Mr. Russell followed the footsteps of Muir and Le Conte, and makes special mention of the work done by his "companion and assistant," Mr. Willard D. Johnson, who made topographical surveys of Mounts Conness, McClure and Ritter.

Few scenes are more impressive and conducive to thought of the past than looking upon these last remnants of a physical power that has been one of the great fabricators of food-supplying valleys and artistic adorners of Earth's surface. Carried back in imagination, I thought that I could see the icemass of the glacial period creep onward to its death in the warmer regions below; and seemed to watch its slow process of cañon-cutting and cliffpolishing, carrying with it, the while, fragmentary rocks and depositing its moraine.

Grouped about Lake Mono are many high mountain peaks, and Mt. Dana is but one of numerous prominent points in the High Sierra. Near him stand his companions, Mt. Conness, Mt. McClure, Mt. Lyell and Mt. Ritter, almost his equals in altitude. Nestling below them lies the lake, looking like a mirror in this little-frequented region. Beneath us, belts of silver-fir gird with bands of fringe the stony waists of the hoaryheaded giants.

In the mountains of the Sierra Nevada you can look upon much that is rare and much that is very beautiful. Rare, because you are a spectator at a final scene in one of Nature's great dramas seldom exhibited elsewhere in the United States; and beautiful, because there are spread before us panoramas of scenery, that, with their multitudinous shades of coloring, their exceptional diversity of cañon tracery, cannot be surpassed. These scenes, so near to San Francisco, so well within the limit of a short trip, are visited by comparatively few per

sons.

Those who wish to pass beyond the boundary-line of commonplace excursion and spend a week in the mountains of California will carry back with them reminiscences that will gladden their after life.

The glaciers in the High Sierra are not large-the Mt. Lyell glacier, when visited by Mr.
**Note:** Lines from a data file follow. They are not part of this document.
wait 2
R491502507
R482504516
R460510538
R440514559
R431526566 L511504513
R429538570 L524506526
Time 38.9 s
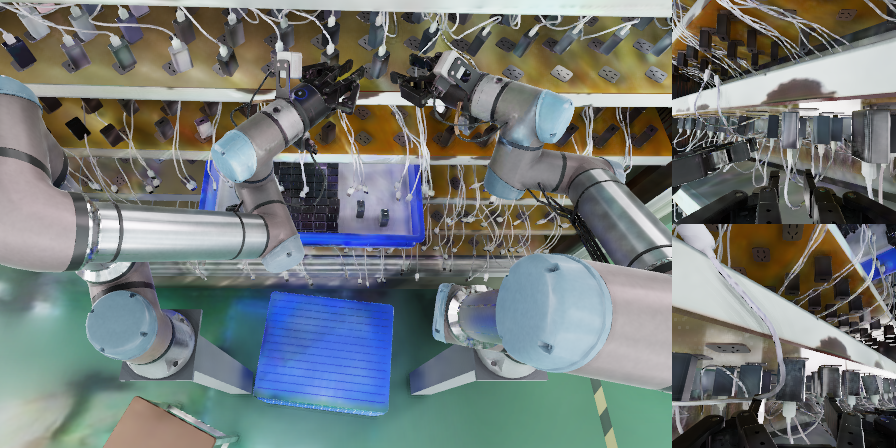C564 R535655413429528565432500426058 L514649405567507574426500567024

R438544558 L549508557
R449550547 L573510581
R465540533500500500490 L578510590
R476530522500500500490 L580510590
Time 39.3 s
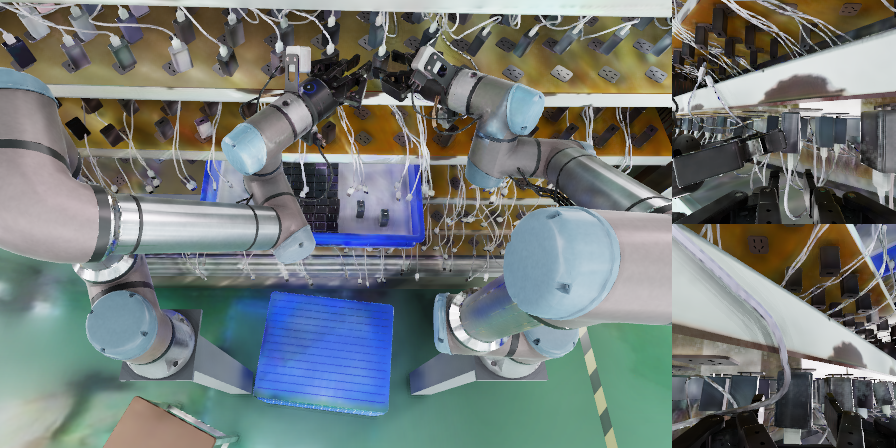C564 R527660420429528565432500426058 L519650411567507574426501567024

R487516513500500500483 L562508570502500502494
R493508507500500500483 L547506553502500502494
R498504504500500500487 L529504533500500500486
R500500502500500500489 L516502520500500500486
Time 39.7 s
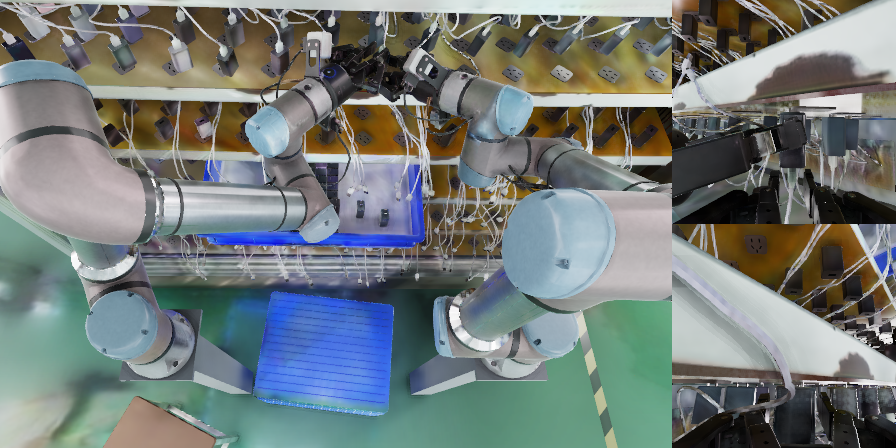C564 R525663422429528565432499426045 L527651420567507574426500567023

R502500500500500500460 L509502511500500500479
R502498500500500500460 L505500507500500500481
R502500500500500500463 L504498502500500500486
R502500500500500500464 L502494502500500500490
Muir in 1872, not being more than a mile in length and about the same measurement in width--and they are wanting in medial moraines. Their terminal moraines, however, are noticeable for their comparatively large size, and in other respects they assert their title to rank with true glacial formations. Not the least interesting are the stone tables of Parker Creek Glacier, supported on their pedestals of ice. Mr. Russell, in 1883, saw one of these curiosities, thirty-four feet long by twenty-three feet wide and ten feet thick, this enormous slab being supported by a column of ice eight feet high and from six feet to eight feet thick. Another curious formation is seen on Mt. Lyell Glacier, on the lower portion of which occur numerous ice-pyramids, varying in height from a few inches to fully three feet. These pyramidal structures are caused by the presence of pebbles and small pieces of granite on the glacier, which, becoming heated by the sun, melt the ice beneath them, and the water thus formed, being frozen again, forms harder ice more capable of resisting the heat than the porous quality of

the glacier-ice, which, thawing more rapidly, is surmounted by these cunningly-wrought pyramids. The pebbles are invariably found lying on the north sides of the pyramids, and by referring to the illustration it will be observed that the structure is concave on the side on which the stone lies.

Passing down Dana Creek we arrived at the Tuolumne River; and up the valley of that stream is the best route to Mt. Lyell. As we stand at the head of the cañon and gaze upon the majestic mountain before us, we acknowledge that our toil and labor is well repaid. The gentle grade along which we have been pursuing our way terminates in a succession of steep obstacles. Terrace after terrace, each with its swampy meadow-ground above, has to be climbed, forming a great stairway to the mountain's summit.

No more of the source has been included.